🤖 AI Summary
To address the prohibitively high memory overhead of key-value (KV) caches in large language model (LLM) inference—which hinders low-latency deployment—this paper proposes Gated Latent Attention (GLA). GLA extends the Multi-Head Latent Attention (MLA) framework by introducing a token-aware embedded gating mechanism that performs fine-grained modulation of compressed KV vectors within a shared latent space, implicitly capturing higher-order interactions while preserving representational fidelity.
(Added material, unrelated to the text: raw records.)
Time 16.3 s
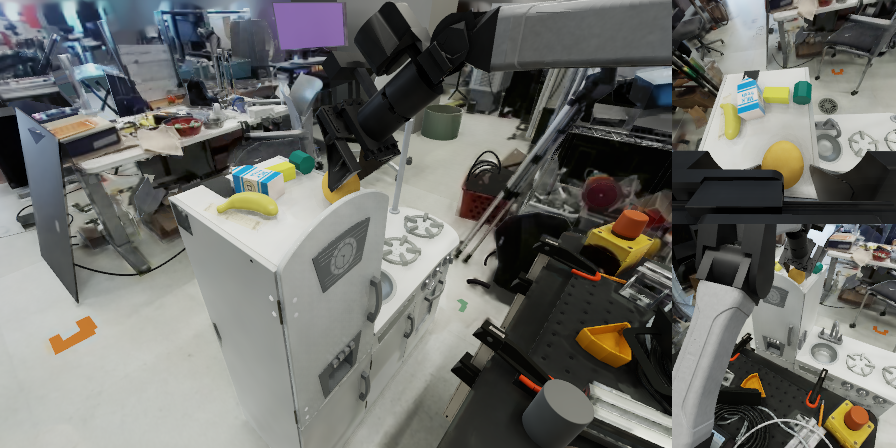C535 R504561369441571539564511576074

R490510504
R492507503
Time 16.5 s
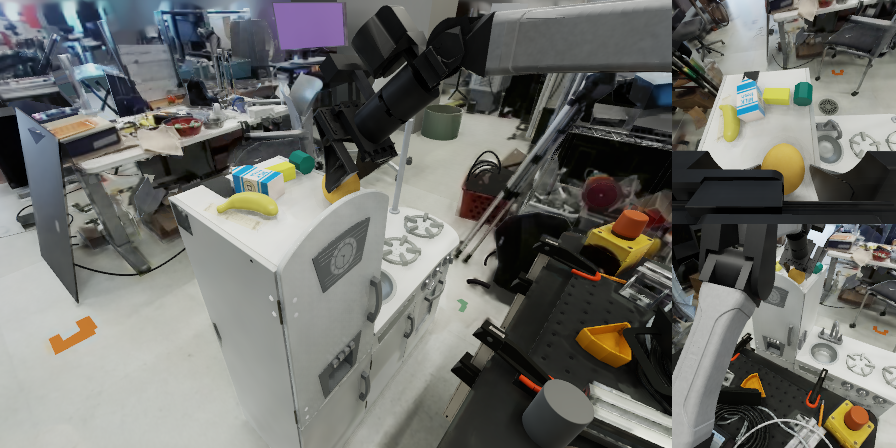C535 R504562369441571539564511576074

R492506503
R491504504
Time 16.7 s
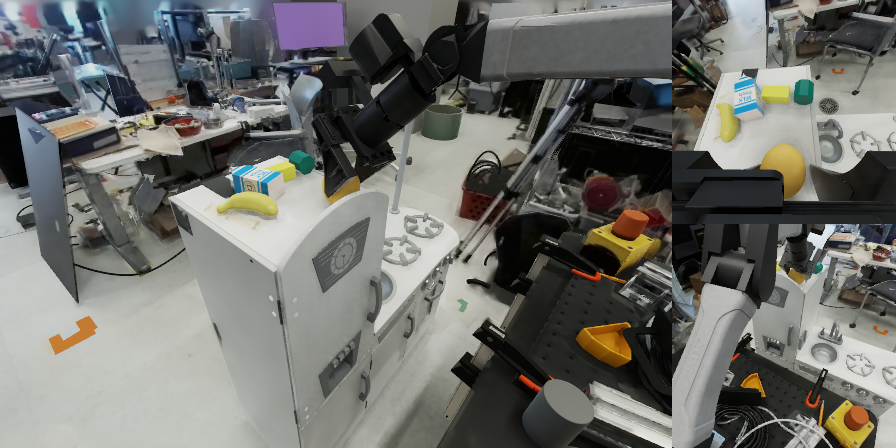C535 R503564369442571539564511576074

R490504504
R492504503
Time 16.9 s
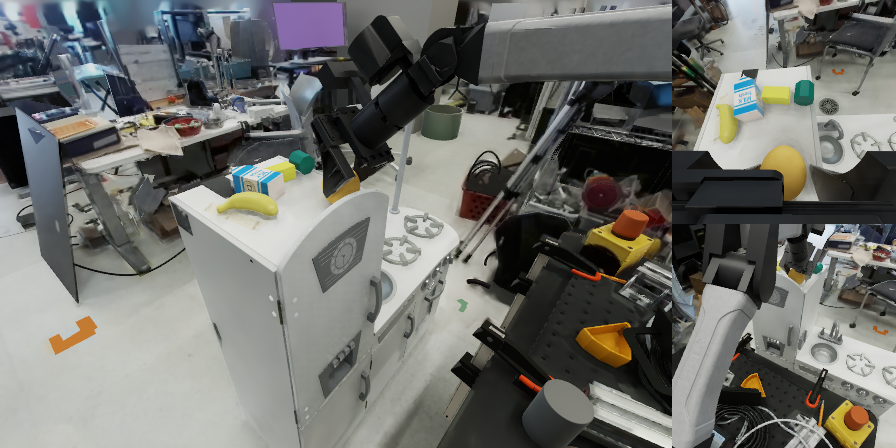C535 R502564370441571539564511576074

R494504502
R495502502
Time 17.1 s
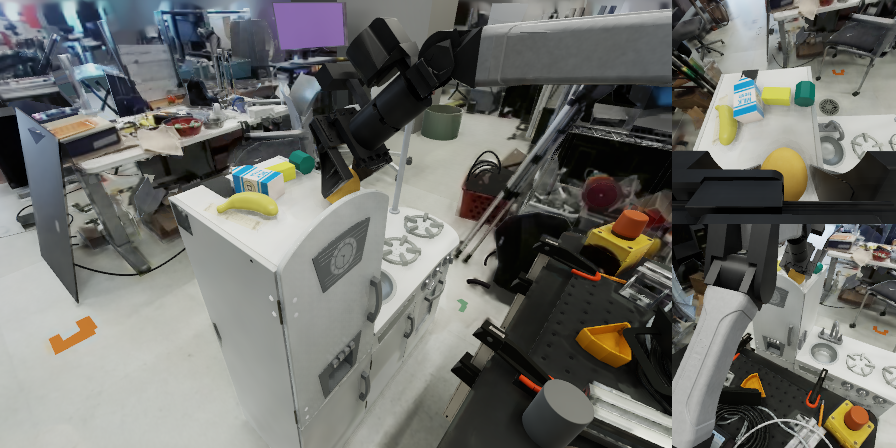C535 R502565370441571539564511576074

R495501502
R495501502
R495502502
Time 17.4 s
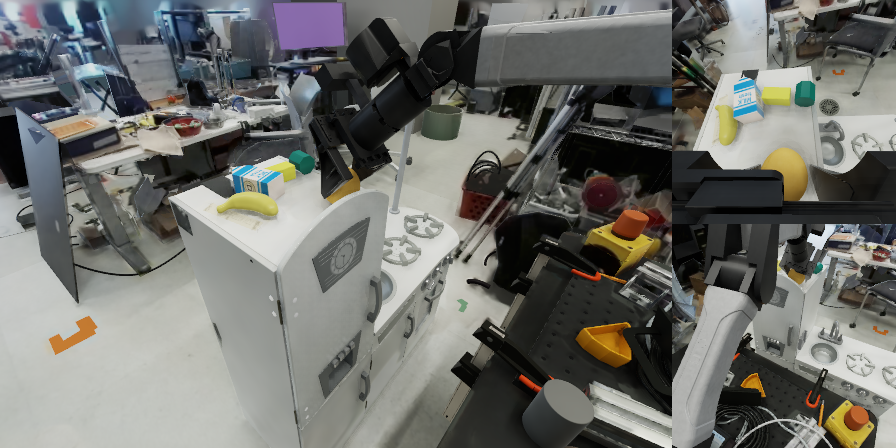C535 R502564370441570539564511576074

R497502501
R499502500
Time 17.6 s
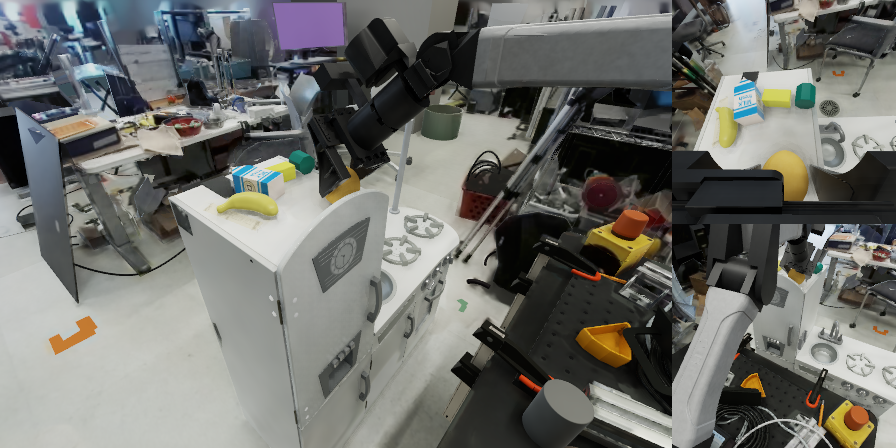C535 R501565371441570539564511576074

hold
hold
Compared to standard Multi-Head Attention (MHA), GLA reduces KV cache memory by 91.6%; relative to MLA, it further cuts memory usage by 59.9%. Empirically, GLA improves accuracy across multiple reasoning benchmarks and scales successfully to models exceeding 1 billion parameters. These results significantly enhance the deployability of large-scale LLMs in resource-constrained environments.
📝 Abstract
Reducing the key-value (KV) cache size is a crucial step toward enabling efficient inference in large language models (LLMs), especially under latency and memory constraints. While Multi-Head Attention (MHA) offers strong representational power, it incurs significant memory overhead. Recent work on Multi-head Latent Attention (MLA) mitigates this by compressing KV representations into a shared latent space, achieving a better trade-off between performance and cache efficiency. While MLA already achieves significant KV cache reduction, the scope for further compression remains limited without performance loss. In this paper, we propose extbf{Embedding-Gated Multi-head Latent Attention (EG-MLA)}, a novel extension of MLA that further reduces KV cache size while enhancing representational expressiveness. EG-MLA introduces a token-specific embedding gating mechanism applied in the latent space, enabling fine-grained modulation of compressed KV vectors with minimal additional computation. Compared to MHA, EG-MLA achieves over 91.6% reduction in KV cache size with negligible performance degradation. Relative to MLA, EG-MLA consistently improves task accuracy across diverse reasoning benchmarks while achieving up to 59.9% additional memory savings. Our theoretical analysis highlights how embedding gating induces implicit high-order interactions, and empirical evaluations demonstrate robust generalization across model scales and compression regimes. Notably, we successfully scale EG-MLA to over 1 billion parameters, demonstrating its practical viability for large-scale LLM deployment. These results establish EG-MLA as a memory- and compute-efficient attention mechanism that enables scalable, high-performance inference in modern LLMs.